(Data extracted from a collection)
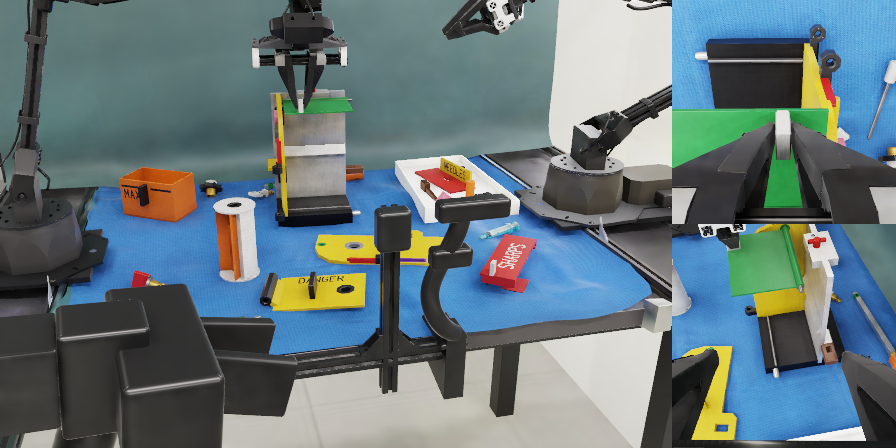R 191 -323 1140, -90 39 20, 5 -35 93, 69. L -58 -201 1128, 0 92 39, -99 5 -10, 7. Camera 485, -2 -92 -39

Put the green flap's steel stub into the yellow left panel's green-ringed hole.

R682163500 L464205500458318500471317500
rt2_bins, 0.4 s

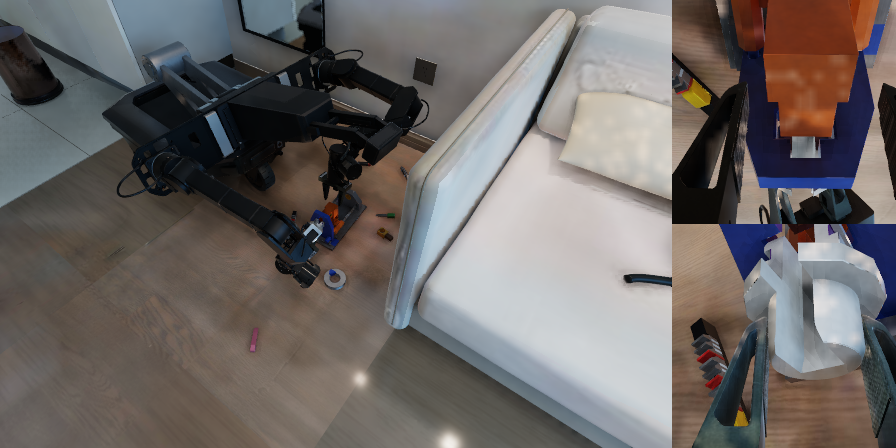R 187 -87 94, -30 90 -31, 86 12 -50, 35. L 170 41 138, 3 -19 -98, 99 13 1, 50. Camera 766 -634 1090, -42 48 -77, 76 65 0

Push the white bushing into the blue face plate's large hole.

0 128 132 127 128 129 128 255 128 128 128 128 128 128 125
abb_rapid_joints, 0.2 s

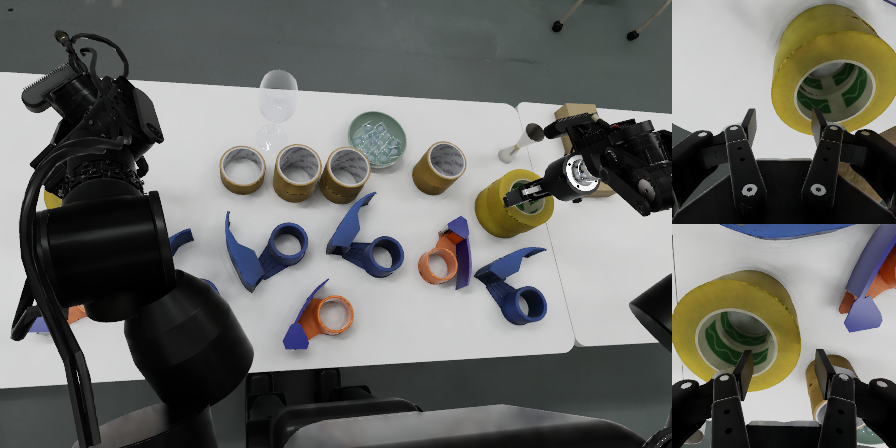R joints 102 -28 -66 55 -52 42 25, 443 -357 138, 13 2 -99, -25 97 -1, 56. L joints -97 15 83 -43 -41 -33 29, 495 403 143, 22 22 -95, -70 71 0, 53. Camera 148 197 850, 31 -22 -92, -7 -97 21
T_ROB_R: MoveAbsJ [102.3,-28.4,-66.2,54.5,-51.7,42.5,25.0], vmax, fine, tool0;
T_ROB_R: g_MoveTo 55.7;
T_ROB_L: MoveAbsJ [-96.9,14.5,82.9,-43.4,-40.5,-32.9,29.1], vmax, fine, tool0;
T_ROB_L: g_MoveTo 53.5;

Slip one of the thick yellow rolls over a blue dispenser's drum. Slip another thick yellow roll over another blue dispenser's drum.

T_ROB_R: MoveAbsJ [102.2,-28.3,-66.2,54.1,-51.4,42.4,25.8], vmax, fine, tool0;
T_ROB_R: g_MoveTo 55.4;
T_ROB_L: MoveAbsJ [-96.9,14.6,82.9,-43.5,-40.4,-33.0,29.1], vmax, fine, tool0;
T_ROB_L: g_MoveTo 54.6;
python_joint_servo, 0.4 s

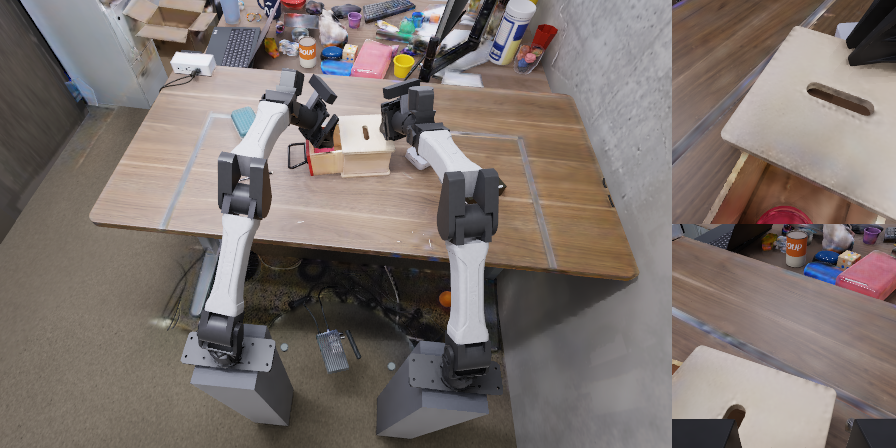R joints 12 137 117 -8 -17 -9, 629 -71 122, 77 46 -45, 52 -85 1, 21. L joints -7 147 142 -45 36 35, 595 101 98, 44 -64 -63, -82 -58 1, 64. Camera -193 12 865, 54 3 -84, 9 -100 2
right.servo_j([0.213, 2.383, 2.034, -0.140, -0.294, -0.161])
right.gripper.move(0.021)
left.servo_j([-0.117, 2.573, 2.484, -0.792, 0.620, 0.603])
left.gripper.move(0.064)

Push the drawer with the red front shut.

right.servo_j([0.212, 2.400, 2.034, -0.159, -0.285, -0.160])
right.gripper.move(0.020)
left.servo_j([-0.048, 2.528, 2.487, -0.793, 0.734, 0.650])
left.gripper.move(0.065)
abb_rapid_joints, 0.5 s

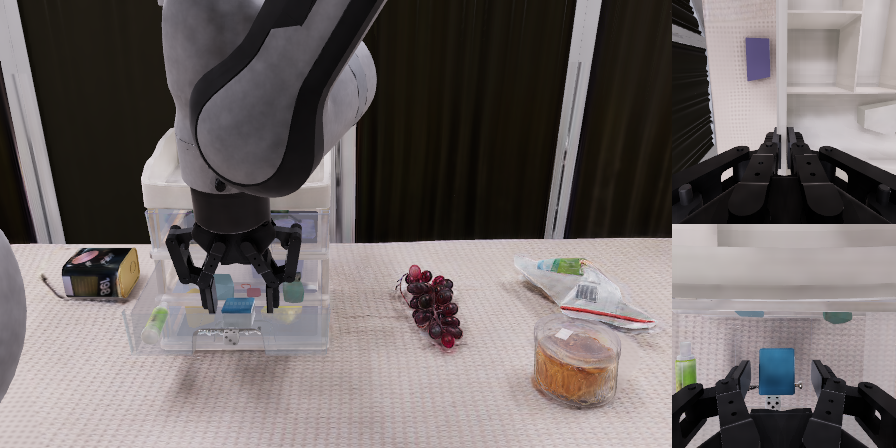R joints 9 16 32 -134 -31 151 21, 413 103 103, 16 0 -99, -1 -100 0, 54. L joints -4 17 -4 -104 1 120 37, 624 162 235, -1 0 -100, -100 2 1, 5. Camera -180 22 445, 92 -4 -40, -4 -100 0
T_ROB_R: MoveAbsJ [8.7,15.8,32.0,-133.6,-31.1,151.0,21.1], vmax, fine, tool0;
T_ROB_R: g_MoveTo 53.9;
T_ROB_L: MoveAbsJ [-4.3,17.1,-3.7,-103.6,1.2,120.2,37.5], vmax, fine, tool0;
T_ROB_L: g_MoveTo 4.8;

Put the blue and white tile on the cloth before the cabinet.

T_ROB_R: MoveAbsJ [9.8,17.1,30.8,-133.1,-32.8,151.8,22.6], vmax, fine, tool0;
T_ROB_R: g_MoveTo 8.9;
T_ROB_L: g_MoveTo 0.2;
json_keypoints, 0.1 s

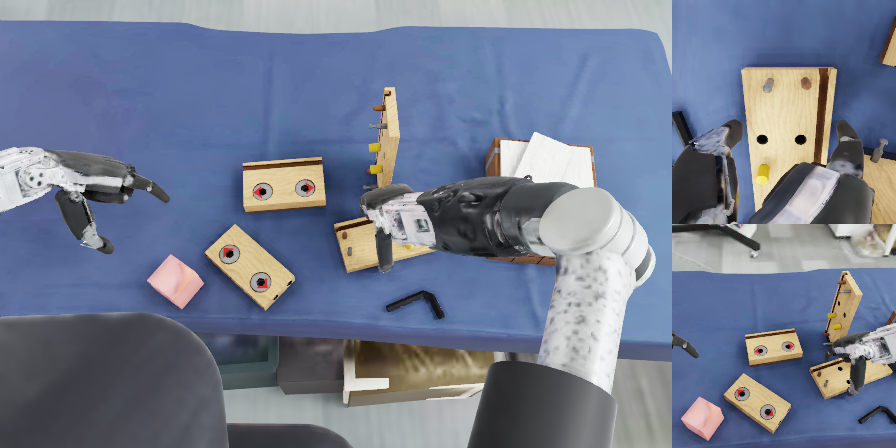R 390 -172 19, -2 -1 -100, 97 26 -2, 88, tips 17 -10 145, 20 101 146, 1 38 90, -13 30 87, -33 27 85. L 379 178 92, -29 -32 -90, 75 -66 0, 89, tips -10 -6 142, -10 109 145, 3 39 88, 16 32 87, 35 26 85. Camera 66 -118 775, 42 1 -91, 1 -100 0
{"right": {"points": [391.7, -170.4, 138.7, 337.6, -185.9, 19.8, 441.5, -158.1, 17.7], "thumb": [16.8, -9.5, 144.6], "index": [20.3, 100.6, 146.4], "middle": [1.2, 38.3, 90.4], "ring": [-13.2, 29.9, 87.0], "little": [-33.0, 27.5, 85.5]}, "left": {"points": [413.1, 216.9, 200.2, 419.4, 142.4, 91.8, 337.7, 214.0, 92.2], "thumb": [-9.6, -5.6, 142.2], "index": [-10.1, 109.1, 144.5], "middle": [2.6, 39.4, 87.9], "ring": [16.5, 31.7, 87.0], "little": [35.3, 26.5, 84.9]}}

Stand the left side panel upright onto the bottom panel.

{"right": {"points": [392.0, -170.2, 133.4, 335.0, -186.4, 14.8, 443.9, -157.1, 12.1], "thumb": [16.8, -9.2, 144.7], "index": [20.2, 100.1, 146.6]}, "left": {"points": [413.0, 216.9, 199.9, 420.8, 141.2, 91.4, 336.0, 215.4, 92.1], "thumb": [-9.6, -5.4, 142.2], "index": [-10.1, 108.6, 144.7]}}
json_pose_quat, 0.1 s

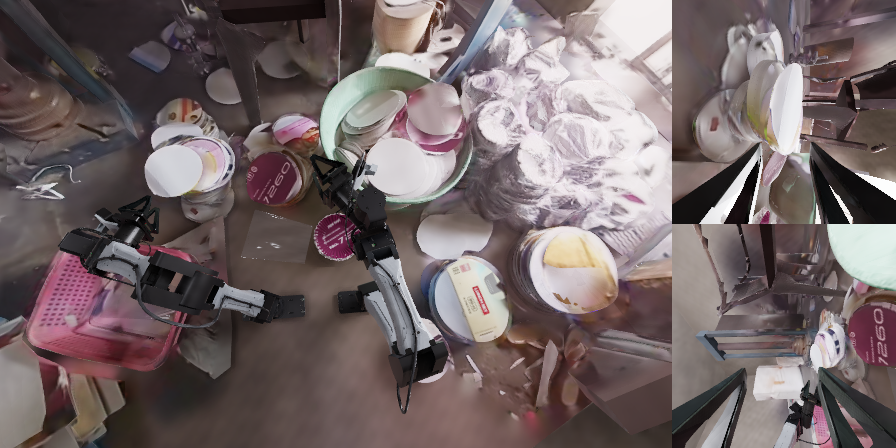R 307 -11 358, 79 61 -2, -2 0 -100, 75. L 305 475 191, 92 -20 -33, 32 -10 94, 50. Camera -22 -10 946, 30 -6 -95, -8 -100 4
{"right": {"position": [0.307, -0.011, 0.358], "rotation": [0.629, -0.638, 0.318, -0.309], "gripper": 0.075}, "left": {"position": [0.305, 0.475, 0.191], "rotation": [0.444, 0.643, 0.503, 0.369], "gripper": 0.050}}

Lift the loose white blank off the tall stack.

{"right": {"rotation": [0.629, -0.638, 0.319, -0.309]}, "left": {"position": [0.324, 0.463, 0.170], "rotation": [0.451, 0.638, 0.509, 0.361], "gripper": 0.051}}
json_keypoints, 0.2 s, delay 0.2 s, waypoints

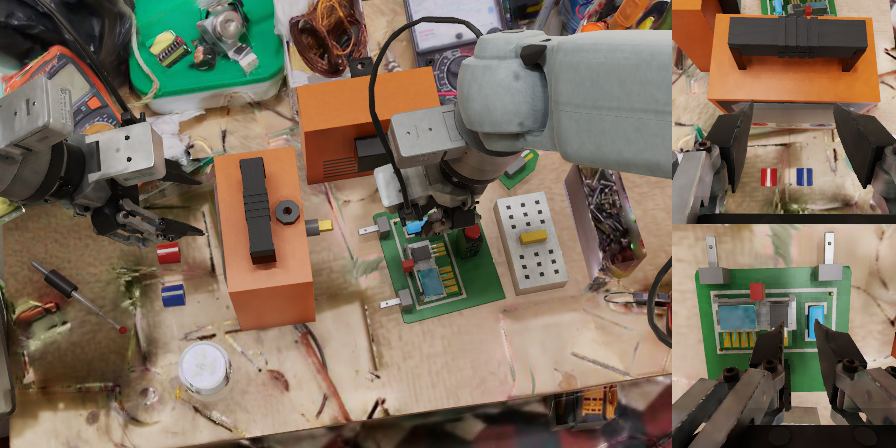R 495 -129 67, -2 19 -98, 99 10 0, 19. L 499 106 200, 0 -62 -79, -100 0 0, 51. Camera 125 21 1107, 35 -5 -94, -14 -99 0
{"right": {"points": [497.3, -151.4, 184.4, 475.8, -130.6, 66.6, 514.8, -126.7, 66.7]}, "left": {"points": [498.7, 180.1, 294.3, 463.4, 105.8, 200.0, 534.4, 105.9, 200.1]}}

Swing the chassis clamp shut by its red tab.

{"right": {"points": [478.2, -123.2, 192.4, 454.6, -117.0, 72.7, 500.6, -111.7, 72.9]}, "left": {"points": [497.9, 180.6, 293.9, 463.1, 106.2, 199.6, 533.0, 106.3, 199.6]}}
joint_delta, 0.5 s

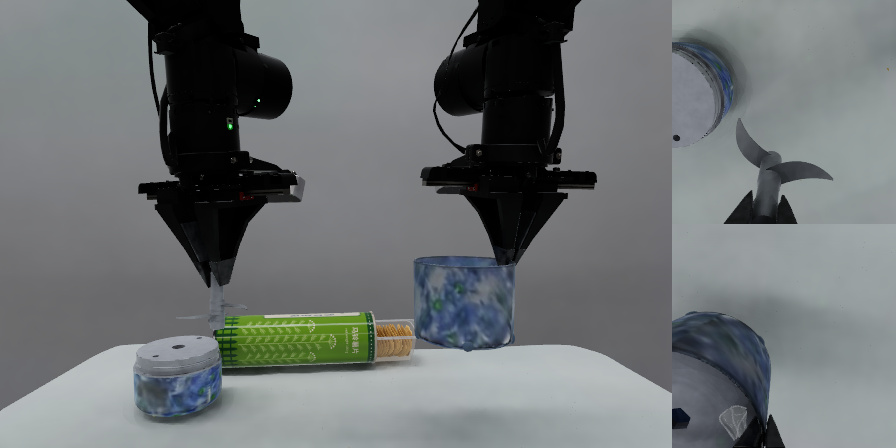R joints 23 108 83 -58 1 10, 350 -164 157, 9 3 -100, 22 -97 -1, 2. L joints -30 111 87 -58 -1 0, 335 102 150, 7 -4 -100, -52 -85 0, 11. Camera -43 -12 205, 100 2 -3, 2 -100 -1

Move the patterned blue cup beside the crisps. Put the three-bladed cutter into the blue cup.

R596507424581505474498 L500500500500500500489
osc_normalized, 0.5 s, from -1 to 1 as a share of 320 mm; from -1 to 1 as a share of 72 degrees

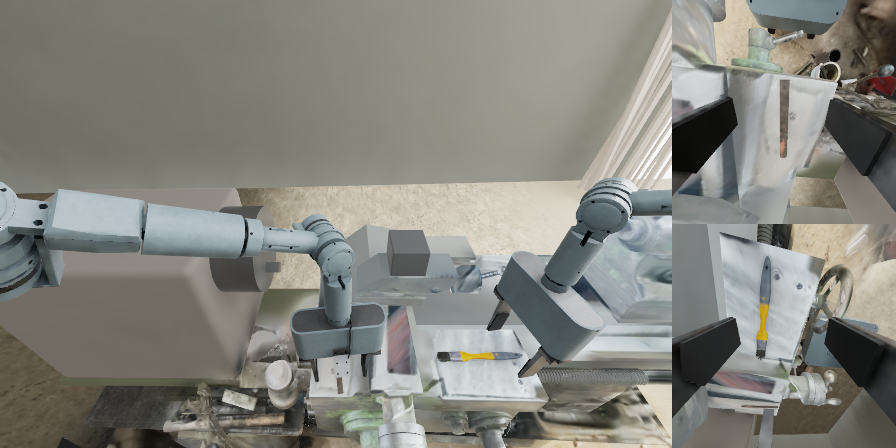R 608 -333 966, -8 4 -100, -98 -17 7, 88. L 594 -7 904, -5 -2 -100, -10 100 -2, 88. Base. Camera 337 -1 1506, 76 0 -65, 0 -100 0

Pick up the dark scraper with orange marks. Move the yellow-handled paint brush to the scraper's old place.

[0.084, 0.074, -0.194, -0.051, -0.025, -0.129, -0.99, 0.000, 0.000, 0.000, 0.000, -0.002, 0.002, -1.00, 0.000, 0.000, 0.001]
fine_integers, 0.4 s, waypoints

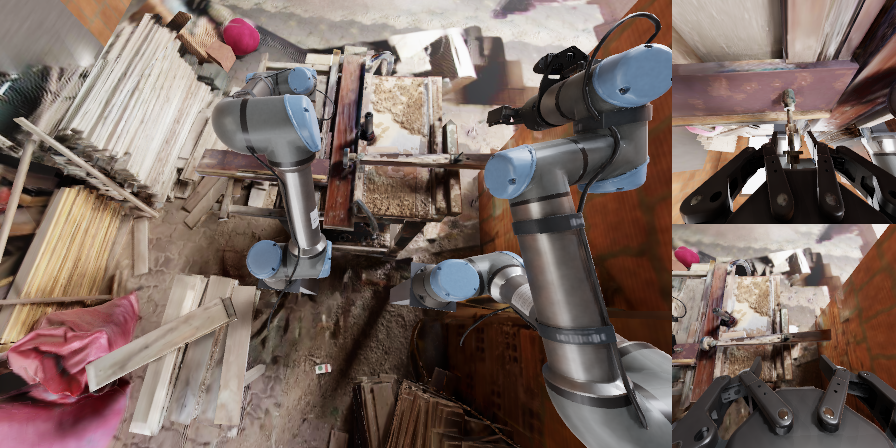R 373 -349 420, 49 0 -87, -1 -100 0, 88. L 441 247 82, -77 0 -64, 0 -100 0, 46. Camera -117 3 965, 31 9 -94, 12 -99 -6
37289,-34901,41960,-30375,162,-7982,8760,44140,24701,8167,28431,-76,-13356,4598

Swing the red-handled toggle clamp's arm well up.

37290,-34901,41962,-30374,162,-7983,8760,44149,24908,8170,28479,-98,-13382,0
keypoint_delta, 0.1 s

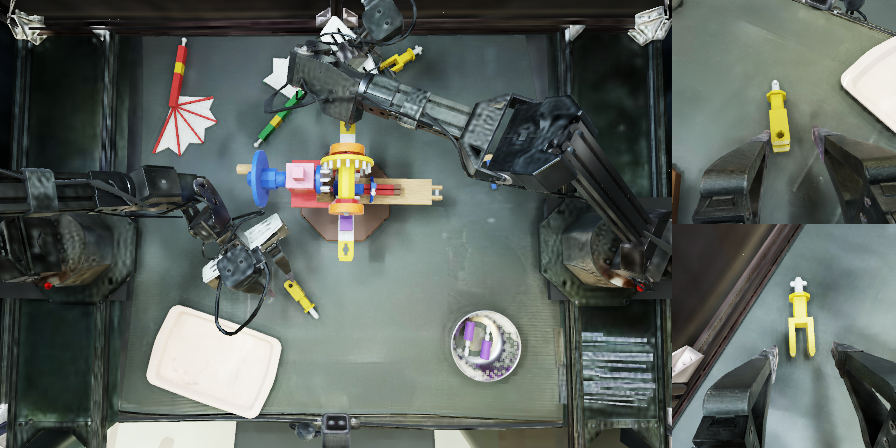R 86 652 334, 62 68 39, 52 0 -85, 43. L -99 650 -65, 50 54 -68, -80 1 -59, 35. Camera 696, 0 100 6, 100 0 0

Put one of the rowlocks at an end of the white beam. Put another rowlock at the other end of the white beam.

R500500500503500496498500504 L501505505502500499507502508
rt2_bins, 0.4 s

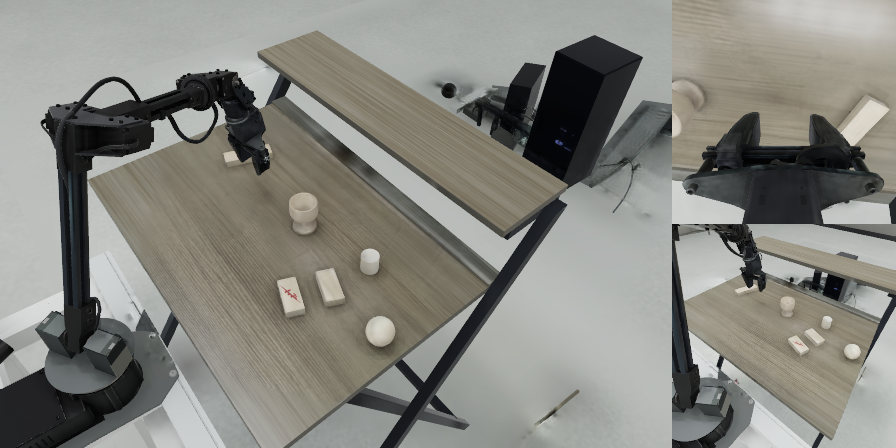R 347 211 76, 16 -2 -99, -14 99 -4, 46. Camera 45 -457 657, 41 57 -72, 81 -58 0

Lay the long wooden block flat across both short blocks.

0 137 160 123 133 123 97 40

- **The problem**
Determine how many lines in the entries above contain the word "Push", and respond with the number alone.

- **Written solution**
2